Geneva, Saturday 18 April 2020
Let’s start with the lighter stuff before I tackle COVID-19 statistics, lifting lockdown and overloading health services.
Boris the sourdough starter went through a particularly troublesome transition from adolescence to adulthood; I was on the verge e-ordering a cattle prod! But he’s come up trumps and my wife made her first no-yeast whole grain sourdough loaf for our scrambled egg brunch this morning. Truly delicious! Hopefully we can find some white flour in the next days. It’s in short supply.
I’ve edged forward in the putting competition by winning 2 and 1 today; that’s 15 games to 8. I think the golfing goddess was distracted by the prospect of a trip to a nearby garden centre to pick up some sweet peas for potting up on the balcony.

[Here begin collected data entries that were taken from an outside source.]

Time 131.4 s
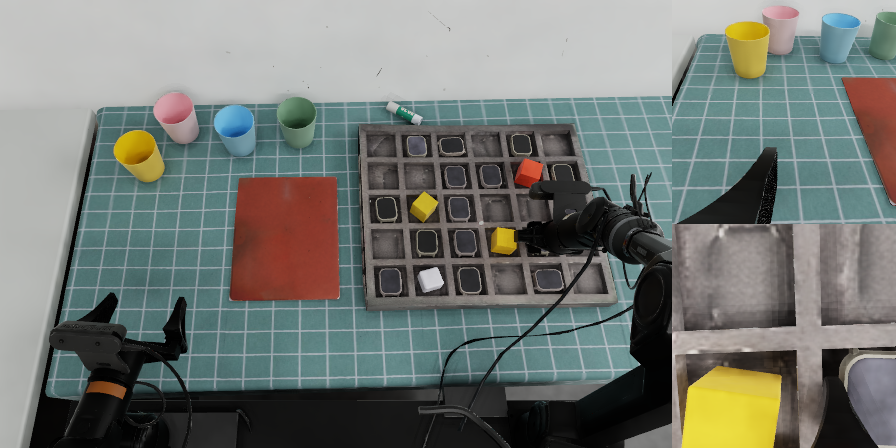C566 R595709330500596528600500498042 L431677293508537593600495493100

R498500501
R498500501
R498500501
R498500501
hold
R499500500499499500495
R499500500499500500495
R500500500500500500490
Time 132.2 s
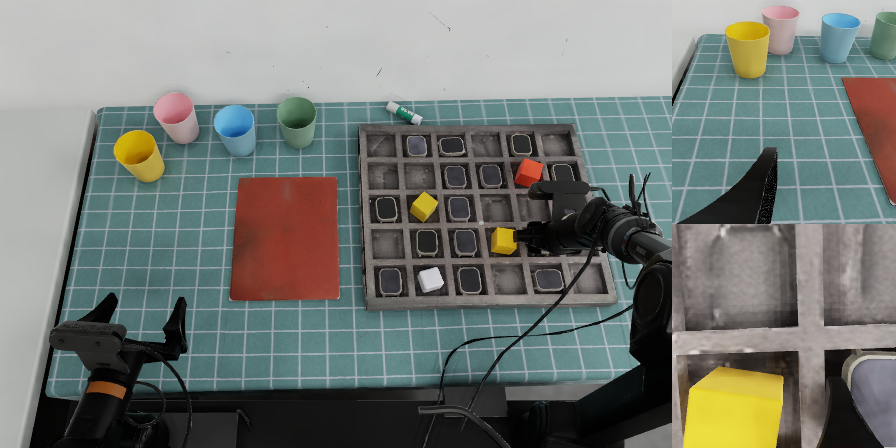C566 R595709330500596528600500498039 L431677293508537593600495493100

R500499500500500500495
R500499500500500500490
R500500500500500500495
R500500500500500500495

I have noted in this Diary how the lockdown has coincided with an almost spooky spell of fine, dry weather that has lasted five weeks now. Today, we crossed the River Rhône just where it comes out of Geneva’s massive Lac Leman. There was no flow. This is unheard of at this time of year when the lake normally fills with alpine snow-melt. At the end of a hot summer, maybe.
So, COVID-19 statistics, lifting lockdown and overloading health services. I take this on with some hesitation; it is a subject too close to my heart. There are now two very clear schools of thought. One school believes that the number of cases of COVID-19 – with associated mortality – can and should be reduced by some variety of imposed lockdown until the pandemic shows signs of abating. Whether or not this happens and whether or not there is a resurgence of cases after lifting lockdown measures, time has been bought to prepare the health-care services and to protect them from overload as much as possible. We will all just have to shoulder the burden of the economic impact of the lockdown.

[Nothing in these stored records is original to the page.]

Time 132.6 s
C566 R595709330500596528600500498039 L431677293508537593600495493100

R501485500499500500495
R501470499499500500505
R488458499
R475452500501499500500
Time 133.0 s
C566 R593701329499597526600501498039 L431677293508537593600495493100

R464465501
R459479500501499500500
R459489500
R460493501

The other school of thought believes that the lockdown will not change the number of cases in the long term; it will simply delay their presentation. In other words the epidemic bell-shaped graph will have a lower peak but will simply spread over a longer period of time. The thinking is that whichever way we go, the pandemic will only pass when a sufficient proportion of the population is immune; by having had the disease or by vaccination. This school of thought points to the massive impact on the economy brought about by the lockdown that, ultimately, will outweigh the direct toll of COVID-19. The missing consideration here is that the time bought by lockdown measures serves to prevent overload of the health-care services.

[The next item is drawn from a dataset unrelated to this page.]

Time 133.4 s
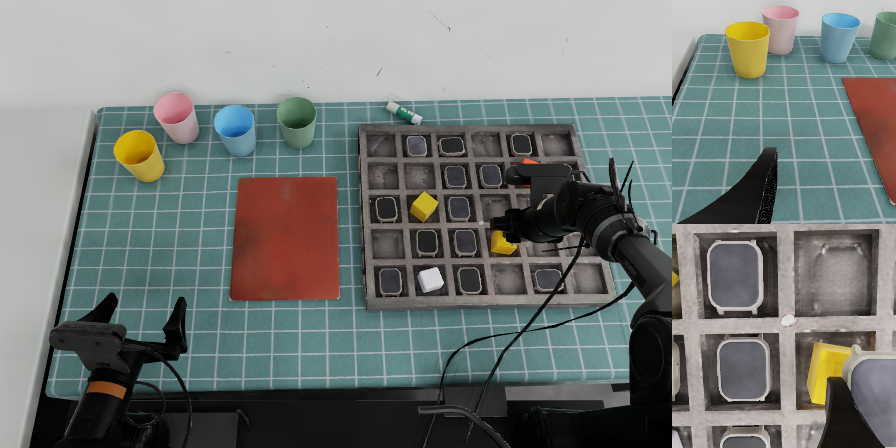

Seeing as I am neither epidemiologist nor economist, I am not qualified to comment on the merits of the two arguments. I accept them both as valid. We won’t know what the right road is until we’ve gone down it. I do know that lifting lockdown before there are zero cases simply means moving policies from the first school of thought to the second.
However, there is one part of this story I am qualified to comment on: the overloading of health-care services. In my work as surgeon with the International Committee of the Red Cross, I have been involved in dozens of situations where there simply weren’t enough people or resources to address the needs of those who reached and needed a hospital. Try this. In this pandemic, policy-makers and commentators need to know what overloading health-care services actually means. It is not just about overworked heroes or scandalous lack of protective equipment or ventilators. To work – or attempt to work – in a barely functioning system at precisely the time when that system is required to function even better than normal can be devastating.
If ever rational thinking about the capacity of health care is required by policymakers, it is now. A health-care service is an integrated system comprising infrastructure, people, their professional skills and, most importantly, their ethics. Overloading such a system easily finds its weakest links. The worst thing to experience is not the lack of equipment; it is to be rendered useless by one’s own and one’s colleagues physical and mental exhaustion; this precisely when you are needed most. Then the whole thing is worse if you have fears for your own safety. Believe me, it can come to the point that you simply don’t care. In brief, health care is not guaranteed when health-care services are overloaded.
Protecting health-care services in this pandemic means not only injecting resources but also, more importantly, buying time. Time allows systems to be tried, tested and to become resilient. This resilience permits the system to function effectively under overload; the physical and mental well-being of health-care workers can be preserved. Indeed, in my experience, if the system functions in an overload crisis, working within it can be a totally uplifting experience.
The term “triage” is often applied to a situation where health-care services are overloaded. It is commonly understood to mean sorting patients by priority so allowing the system “to do the best for the most” or, in other words, to use the available resources in a way that can maximise the outcome for the patients as a group. This is not the whole story. What effective triage really does is protect and maintain the integrity of a heath-care system and the people working in it. Triage becomes easier and more effective if the health-care system concerned has the opportunity to practice it on multiple occasions. In this pandemic, health-care services need to be given the opportunity to try, test and improve their practice of triage. Spreading the burden of this pandemic on health-care services over time could avoid one massive and debilitating overload that could lead to a health-care service with no functioning personnel.
So here I nail my colours to the mast. Applauding our health-care workers is not enough. We have to protect them and buy them time, otherwise we may find ourselves without any effective health-care services.